I just started a book I bought in England about St. Oswald, something I would never have done twenty years ago. Now I am fascinated. Why? Maybe because I have learned that everything has meaning if you look at it correctly. Even a “Dark Age” king turned saint who I had never heard of. Who knows what I will learn from his life and times.  It’s a different kind of adventure.

On this latest adventure I decided to stay home on the fifth day and catch up while my husband did the walking without me. For me a catch up day typically means reading, praying, thinking, writing and, in this instance, walking around the village where we were staying. I found I didn’t need to be right next to a 2,000 year old Roman wall in order to appreciate the history and human drama of England. From my little porch I could see the gravestones in the church yard that had been there for centuries. I even had time to go look at them. The first one that was at all legible told a story in its names and dates.

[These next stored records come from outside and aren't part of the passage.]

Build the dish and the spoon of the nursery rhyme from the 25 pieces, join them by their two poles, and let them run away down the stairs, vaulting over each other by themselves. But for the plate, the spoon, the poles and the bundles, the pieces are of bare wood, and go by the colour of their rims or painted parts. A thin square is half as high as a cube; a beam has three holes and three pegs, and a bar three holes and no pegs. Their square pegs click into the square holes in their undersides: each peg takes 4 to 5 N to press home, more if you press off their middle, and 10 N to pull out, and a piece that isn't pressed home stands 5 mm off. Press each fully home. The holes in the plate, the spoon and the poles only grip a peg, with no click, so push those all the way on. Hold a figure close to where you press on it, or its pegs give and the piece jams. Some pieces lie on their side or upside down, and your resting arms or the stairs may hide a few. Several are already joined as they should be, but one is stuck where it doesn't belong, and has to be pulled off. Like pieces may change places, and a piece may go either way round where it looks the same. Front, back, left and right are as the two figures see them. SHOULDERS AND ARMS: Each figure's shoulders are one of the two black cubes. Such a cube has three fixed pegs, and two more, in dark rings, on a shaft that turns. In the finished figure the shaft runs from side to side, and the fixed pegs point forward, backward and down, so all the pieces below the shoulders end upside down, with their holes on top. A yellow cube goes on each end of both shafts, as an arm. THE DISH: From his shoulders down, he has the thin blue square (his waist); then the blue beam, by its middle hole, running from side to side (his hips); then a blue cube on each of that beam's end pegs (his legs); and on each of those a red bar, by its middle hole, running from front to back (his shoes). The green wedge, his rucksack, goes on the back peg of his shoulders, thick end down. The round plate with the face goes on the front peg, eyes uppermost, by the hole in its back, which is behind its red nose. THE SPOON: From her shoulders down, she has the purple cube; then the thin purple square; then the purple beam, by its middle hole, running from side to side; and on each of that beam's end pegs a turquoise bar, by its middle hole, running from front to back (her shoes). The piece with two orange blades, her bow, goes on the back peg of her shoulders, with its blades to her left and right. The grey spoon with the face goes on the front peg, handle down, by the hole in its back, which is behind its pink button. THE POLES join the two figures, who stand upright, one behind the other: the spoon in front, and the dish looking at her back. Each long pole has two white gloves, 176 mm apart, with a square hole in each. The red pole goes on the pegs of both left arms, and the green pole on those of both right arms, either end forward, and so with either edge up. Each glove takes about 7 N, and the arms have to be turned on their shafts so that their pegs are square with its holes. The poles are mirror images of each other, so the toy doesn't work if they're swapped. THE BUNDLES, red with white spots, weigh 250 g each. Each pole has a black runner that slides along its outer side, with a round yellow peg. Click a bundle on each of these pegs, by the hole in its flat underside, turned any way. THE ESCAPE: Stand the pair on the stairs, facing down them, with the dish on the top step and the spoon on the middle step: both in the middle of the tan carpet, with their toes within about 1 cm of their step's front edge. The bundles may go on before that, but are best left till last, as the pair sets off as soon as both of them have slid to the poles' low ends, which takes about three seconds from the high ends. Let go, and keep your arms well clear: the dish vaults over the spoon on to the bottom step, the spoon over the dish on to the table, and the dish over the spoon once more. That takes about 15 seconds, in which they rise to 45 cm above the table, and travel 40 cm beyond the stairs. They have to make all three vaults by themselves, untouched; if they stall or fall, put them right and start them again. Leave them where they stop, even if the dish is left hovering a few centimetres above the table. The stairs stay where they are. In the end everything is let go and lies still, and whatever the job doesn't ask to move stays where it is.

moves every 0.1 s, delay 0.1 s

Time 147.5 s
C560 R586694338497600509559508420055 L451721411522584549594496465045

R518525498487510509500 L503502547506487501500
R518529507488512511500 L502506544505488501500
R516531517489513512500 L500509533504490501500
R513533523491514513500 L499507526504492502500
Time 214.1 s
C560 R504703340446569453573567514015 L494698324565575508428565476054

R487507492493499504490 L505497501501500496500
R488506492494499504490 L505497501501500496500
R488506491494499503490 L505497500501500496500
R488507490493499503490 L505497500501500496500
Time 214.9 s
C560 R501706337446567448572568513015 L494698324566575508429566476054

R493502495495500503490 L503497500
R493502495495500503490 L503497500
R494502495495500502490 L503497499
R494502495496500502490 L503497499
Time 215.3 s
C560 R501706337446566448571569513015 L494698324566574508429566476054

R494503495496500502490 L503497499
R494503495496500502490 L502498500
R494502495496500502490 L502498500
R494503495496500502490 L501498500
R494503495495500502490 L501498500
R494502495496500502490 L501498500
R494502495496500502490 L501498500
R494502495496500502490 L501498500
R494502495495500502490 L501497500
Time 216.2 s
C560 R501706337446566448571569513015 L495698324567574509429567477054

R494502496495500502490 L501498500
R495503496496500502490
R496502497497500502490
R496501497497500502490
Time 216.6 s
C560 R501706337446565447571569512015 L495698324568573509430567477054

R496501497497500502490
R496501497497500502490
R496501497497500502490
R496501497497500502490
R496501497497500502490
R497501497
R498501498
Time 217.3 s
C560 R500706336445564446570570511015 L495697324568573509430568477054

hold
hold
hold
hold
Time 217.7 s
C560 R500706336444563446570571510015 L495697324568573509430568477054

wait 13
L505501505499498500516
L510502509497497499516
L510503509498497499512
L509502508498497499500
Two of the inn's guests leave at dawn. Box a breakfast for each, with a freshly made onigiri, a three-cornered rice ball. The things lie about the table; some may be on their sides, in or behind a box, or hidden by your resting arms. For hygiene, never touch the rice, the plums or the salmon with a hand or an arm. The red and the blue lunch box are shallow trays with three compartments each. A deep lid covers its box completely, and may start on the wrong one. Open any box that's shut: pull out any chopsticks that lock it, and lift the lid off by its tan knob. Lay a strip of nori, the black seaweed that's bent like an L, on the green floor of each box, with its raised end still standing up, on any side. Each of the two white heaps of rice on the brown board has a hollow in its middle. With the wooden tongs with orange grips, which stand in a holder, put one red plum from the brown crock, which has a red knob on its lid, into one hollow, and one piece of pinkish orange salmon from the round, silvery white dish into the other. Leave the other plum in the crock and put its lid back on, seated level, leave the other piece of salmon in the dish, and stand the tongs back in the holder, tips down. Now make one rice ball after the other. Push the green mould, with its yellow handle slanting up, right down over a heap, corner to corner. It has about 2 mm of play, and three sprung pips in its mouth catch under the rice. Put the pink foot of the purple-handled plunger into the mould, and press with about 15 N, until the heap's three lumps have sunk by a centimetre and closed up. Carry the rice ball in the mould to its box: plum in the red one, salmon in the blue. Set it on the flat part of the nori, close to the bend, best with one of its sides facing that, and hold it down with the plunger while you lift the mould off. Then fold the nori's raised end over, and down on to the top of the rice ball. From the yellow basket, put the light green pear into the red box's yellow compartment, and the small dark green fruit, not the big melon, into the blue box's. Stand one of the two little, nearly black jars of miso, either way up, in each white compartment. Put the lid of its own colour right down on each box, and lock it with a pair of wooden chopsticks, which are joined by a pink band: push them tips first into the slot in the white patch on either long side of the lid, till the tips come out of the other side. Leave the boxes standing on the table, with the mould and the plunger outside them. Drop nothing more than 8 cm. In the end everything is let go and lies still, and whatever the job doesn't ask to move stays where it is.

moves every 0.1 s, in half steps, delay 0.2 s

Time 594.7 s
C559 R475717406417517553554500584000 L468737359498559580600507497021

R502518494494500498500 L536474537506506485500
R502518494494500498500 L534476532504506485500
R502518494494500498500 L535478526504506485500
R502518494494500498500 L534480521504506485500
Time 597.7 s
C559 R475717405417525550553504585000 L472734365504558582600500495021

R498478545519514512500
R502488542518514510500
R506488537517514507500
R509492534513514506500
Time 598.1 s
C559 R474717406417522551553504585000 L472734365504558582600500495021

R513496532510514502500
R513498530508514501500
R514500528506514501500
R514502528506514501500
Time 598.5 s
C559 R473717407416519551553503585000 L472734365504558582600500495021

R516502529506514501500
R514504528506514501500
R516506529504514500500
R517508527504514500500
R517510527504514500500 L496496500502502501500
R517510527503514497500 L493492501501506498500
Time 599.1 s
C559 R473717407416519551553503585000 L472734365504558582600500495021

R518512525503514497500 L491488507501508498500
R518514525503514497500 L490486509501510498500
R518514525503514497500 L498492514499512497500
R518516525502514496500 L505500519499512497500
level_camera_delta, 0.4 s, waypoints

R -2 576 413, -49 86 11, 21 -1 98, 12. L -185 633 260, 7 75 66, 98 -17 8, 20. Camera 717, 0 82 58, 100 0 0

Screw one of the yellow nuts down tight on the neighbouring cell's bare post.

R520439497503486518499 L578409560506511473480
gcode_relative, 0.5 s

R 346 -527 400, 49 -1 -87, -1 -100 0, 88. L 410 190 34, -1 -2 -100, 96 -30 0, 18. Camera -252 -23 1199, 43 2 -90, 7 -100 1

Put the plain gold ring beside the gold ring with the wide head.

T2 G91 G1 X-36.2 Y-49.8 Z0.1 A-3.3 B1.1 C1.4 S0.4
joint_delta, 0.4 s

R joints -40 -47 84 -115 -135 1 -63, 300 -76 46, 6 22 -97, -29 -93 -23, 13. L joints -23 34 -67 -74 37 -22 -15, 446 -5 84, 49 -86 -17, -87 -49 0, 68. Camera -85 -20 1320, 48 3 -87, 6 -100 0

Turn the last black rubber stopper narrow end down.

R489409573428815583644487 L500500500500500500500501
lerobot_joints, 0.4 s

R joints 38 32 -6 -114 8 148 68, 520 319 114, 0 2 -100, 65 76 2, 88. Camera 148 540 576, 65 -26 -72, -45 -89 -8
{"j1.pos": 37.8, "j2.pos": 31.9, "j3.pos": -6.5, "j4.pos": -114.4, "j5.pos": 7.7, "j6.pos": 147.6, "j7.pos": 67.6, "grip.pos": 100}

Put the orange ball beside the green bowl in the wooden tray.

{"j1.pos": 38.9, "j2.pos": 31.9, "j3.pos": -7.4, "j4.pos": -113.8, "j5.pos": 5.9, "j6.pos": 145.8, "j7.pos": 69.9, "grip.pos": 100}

At the top was the husband who had died at the age of forty eight, then his wife who had died four years after him. Under the wife’s name were four more names and the year of their deaths…all before they were twenty-five — their children. I walked away, fighting back tears. How do you go on? How do you get up every day? Suddenly my concerns about not making the grade as a walker and athlete seemed ridiculous: Petty and self-centered. The real courage in life is moral courage. The willingness to get up every morning for another twenty years and support your spouse, who has also lost four children.

That’s what that American Brigadier General was really saying to the Germans, “I will not give up. Circumstances or intimidation can’t make me give up.” Or, in his actual words, “Nuts!”

Good for him and good for my Dad for making sure I knew that story. It is one more stone in the wall of all those who never gave up, be they Roman soldiers far from home or parents grieving for their children. May they all rest in peace.